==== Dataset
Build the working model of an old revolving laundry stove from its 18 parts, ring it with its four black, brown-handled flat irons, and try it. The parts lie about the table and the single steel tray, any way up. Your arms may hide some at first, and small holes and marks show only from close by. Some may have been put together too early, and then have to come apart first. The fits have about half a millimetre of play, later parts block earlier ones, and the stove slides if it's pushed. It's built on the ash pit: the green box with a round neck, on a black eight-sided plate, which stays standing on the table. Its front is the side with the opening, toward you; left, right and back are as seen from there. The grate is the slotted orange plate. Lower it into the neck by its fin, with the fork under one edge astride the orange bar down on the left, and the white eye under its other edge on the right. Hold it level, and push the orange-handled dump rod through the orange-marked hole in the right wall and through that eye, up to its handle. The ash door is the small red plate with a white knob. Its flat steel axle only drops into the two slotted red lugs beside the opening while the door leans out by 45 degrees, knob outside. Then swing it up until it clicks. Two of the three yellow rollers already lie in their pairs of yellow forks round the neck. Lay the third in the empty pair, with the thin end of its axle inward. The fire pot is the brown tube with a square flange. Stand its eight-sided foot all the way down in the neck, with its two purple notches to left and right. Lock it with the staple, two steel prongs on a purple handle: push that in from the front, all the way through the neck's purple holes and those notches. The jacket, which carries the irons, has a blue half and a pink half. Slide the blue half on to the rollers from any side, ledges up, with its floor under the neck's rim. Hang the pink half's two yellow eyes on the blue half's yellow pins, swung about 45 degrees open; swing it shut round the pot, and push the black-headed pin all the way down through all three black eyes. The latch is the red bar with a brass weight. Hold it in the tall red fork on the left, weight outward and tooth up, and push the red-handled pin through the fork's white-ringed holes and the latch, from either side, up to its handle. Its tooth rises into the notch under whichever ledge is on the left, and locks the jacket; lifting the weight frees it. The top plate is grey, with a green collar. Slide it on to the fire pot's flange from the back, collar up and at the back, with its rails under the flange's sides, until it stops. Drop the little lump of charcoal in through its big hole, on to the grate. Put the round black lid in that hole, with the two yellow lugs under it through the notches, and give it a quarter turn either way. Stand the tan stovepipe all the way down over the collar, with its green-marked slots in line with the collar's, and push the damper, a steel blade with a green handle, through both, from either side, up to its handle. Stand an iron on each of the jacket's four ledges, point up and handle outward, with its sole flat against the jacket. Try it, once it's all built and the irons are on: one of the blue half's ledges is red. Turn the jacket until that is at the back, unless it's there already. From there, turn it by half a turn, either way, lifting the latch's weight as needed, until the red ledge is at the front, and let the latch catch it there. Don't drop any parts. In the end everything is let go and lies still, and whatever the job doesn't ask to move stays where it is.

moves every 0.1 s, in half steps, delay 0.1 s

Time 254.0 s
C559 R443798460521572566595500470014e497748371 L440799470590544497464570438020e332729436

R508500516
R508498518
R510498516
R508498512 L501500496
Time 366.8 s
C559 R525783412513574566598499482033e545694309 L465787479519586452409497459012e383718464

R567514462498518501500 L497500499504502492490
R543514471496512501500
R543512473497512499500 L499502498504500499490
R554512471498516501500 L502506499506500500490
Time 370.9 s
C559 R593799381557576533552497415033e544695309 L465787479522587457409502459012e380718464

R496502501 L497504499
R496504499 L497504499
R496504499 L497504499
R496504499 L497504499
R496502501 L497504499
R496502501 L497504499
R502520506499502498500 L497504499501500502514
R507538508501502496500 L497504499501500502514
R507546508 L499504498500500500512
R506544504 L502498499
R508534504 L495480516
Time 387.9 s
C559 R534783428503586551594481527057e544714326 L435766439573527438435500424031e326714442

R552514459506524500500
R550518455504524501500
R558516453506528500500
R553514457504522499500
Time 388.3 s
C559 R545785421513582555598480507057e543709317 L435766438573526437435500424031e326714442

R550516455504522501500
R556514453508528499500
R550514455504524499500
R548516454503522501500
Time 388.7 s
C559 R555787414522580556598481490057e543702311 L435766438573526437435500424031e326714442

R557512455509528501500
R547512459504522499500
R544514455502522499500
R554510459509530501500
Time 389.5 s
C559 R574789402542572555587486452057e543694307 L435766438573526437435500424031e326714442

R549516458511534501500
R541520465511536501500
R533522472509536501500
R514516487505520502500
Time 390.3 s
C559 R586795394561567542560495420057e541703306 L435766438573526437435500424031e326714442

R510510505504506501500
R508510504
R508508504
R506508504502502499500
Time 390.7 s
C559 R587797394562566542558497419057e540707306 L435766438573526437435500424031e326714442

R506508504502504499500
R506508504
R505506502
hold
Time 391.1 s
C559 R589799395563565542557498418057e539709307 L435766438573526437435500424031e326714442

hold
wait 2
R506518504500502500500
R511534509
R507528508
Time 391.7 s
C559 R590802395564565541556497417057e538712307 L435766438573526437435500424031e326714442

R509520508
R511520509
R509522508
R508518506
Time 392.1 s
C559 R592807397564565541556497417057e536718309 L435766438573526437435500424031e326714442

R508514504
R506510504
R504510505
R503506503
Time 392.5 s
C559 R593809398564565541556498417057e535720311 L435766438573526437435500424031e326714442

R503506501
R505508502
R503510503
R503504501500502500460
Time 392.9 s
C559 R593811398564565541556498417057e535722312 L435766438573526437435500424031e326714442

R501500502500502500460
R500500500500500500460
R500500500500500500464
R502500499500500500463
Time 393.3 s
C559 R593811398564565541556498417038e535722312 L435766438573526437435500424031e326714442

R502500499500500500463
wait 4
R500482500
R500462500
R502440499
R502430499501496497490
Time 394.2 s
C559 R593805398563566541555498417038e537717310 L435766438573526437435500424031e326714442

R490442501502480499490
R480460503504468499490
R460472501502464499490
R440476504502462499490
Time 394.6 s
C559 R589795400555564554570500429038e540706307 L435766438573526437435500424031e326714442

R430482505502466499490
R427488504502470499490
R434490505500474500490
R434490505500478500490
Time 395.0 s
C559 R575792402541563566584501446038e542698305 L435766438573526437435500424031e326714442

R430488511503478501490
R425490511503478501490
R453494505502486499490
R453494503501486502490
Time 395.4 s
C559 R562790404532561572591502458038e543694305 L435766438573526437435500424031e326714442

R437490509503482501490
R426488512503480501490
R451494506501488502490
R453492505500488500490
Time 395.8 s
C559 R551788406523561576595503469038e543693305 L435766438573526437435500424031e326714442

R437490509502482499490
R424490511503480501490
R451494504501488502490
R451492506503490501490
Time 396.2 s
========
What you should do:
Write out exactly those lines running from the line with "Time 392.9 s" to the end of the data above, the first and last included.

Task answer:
Time 392.9 s
C559 R593811398564565541556498417057e535722312 L435766438573526437435500424031e326714442

R501500502500502500460
R500500500500500500460
R500500500500500500464
R502500499500500500463
Time 393.3 s
C559 R593811398564565541556498417038e535722312 L435766438573526437435500424031e326714442

R502500499500500500463
wait 4
R500482500
R500462500
R502440499
R502430499501496497490
Time 394.2 s
C559 R593805398563566541555498417038e537717310 L435766438573526437435500424031e326714442

R490442501502480499490
R480460503504468499490
R460472501502464499490
R440476504502462499490
Time 394.6 s
C559 R589795400555564554570500429038e540706307 L435766438573526437435500424031e326714442

R430482505502466499490
R427488504502470499490
R434490505500474500490
R434490505500478500490
Time 395.0 s
C559 R575792402541563566584501446038e542698305 L435766438573526437435500424031e326714442

R430488511503478501490
R425490511503478501490
R453494505502486499490
R453494503501486502490
Time 395.4 s
C559 R562790404532561572591502458038e543694305 L435766438573526437435500424031e326714442

R437490509503482501490
R426488512503480501490
R451494506501488502490
R453492505500488500490
Time 395.8 s
C559 R551788406523561576595503469038e543693305 L435766438573526437435500424031e326714442

R437490509502482499490
R424490511503480501490
R451494504501488502490
R451492506503490501490
Time 396.2 s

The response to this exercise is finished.